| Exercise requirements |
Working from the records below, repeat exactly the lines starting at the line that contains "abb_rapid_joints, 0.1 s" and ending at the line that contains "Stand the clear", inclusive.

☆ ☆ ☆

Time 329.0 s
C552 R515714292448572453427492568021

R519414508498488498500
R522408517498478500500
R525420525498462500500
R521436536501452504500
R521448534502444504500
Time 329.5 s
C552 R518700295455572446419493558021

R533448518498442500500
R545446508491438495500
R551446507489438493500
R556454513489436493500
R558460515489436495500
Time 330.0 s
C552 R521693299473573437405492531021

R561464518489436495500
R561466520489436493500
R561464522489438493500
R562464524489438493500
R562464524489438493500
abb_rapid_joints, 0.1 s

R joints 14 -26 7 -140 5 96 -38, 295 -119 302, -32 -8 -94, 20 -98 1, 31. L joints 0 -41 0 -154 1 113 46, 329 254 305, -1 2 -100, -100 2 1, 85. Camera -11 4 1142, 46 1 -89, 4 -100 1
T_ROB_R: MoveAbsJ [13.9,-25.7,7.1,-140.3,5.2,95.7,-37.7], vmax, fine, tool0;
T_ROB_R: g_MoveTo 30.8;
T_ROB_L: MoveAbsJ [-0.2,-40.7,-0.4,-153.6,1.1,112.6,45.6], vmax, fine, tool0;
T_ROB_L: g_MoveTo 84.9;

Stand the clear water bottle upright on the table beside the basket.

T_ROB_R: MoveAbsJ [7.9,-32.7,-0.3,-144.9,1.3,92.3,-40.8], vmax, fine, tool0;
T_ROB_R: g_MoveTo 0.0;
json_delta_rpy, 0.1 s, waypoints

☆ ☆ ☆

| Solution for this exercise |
abb_rapid_joints, 0.1 s

R joints 14 -26 7 -140 5 96 -38, 295 -119 302, -32 -8 -94, 20 -98 1, 31. L joints 0 -41 0 -154 1 113 46, 329 254 305, -1 2 -100, -100 2 1, 85. Camera -11 4 1142, 46 1 -89, 4 -100 1
T_ROB_R: MoveAbsJ [13.9,-25.7,7.1,-140.3,5.2,95.7,-37.7], vmax, fine, tool0;
T_ROB_R: g_MoveTo 30.8;
T_ROB_L: MoveAbsJ [-0.2,-40.7,-0.4,-153.6,1.1,112.6,45.6], vmax, fine, tool0;
T_ROB_L: g_MoveTo 84.9;

Stand the clear water bottle upright on the table beside the basket.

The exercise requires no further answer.